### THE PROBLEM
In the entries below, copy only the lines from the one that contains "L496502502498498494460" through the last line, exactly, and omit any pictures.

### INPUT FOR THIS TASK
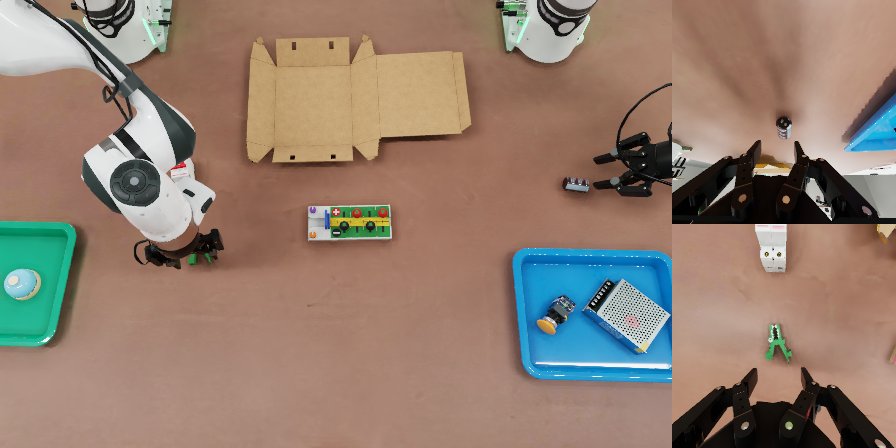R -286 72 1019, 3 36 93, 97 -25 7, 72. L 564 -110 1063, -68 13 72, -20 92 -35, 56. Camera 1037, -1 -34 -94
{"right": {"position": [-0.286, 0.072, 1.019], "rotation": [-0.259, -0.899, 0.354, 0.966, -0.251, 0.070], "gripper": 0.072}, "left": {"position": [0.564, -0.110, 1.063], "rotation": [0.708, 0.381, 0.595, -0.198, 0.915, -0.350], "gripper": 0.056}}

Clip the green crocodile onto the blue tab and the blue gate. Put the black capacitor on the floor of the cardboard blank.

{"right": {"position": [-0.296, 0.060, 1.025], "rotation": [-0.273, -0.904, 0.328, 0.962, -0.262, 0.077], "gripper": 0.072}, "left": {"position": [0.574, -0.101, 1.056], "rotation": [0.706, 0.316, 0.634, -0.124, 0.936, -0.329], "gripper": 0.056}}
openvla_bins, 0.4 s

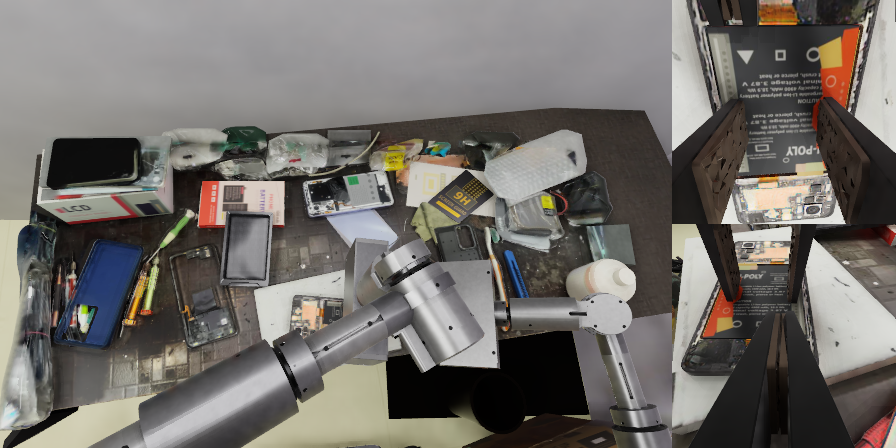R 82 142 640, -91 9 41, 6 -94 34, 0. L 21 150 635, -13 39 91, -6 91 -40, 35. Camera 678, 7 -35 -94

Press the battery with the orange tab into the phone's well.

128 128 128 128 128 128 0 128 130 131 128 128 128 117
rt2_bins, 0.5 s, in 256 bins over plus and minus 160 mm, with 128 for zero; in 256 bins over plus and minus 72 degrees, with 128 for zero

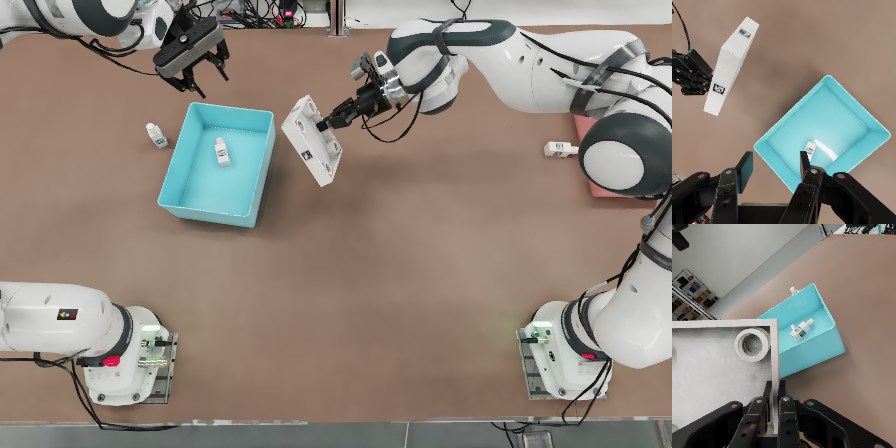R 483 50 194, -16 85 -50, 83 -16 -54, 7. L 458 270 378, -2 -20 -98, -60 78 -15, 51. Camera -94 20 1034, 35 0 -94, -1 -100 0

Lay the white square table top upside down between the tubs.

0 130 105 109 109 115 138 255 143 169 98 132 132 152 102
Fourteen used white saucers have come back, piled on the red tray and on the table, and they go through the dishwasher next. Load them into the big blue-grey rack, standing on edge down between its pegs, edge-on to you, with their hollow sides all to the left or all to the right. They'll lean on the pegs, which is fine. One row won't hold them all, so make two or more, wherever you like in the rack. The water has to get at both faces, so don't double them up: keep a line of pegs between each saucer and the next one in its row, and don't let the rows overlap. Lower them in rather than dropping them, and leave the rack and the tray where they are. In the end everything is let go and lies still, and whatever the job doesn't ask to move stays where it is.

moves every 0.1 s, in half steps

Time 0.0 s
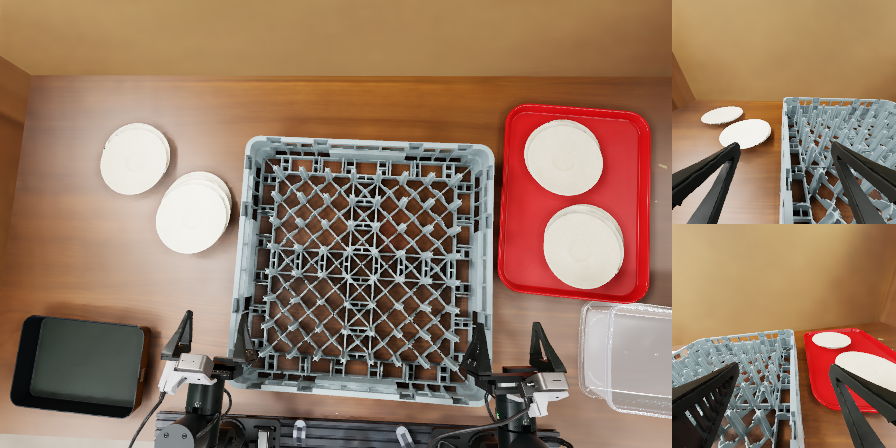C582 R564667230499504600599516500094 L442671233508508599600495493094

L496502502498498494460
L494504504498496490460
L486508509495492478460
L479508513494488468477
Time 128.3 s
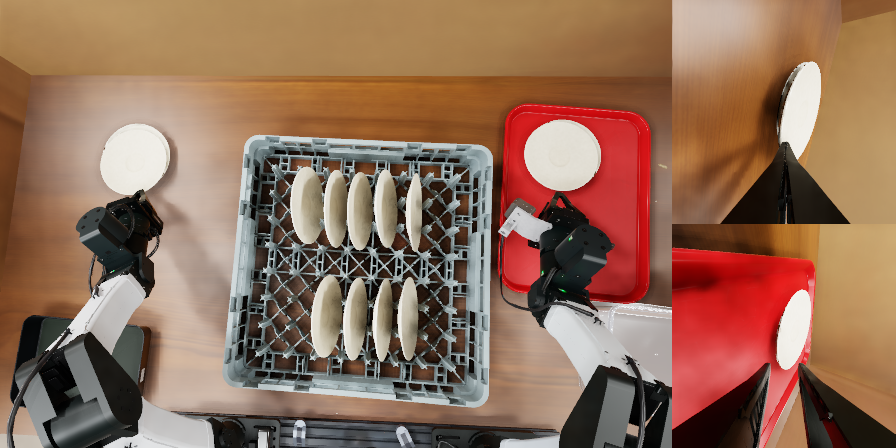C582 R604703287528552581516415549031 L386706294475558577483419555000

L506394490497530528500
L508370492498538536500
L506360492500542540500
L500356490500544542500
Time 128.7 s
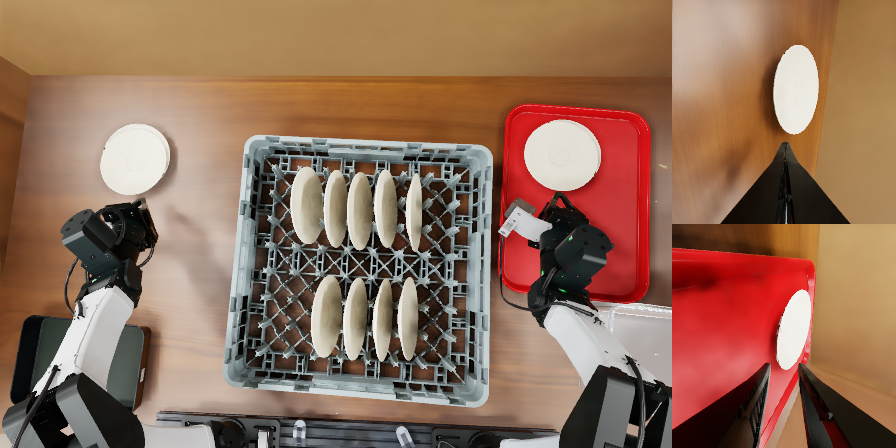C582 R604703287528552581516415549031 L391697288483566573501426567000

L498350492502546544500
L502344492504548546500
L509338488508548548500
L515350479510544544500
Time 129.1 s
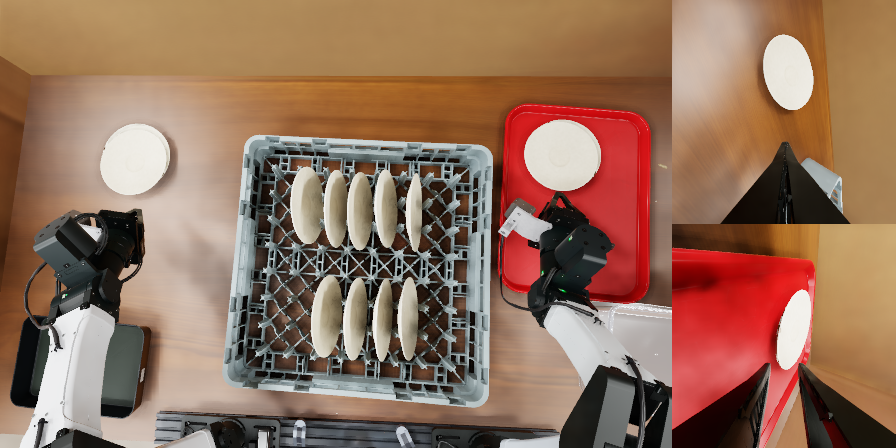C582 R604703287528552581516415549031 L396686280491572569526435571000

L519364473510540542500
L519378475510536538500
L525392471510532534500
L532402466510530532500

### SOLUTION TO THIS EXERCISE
L496502502498498494460
L494504504498496490460
L486508509495492478460
L479508513494488468477
Time 128.3 s
C582 R604703287528552581516415549031 L386706294475558577483419555000

L506394490497530528500
L508370492498538536500
L506360492500542540500
L500356490500544542500
Time 128.7 s
C582 R604703287528552581516415549031 L391697288483566573501426567000

L498350492502546544500
L502344492504548546500
L509338488508548548500
L515350479510544544500
Time 129.1 s
C582 R604703287528552581516415549031 L396686280491572569526435571000

L519364473510540542500
L519378475510536538500
L525392471510532534500
L532402466510530532500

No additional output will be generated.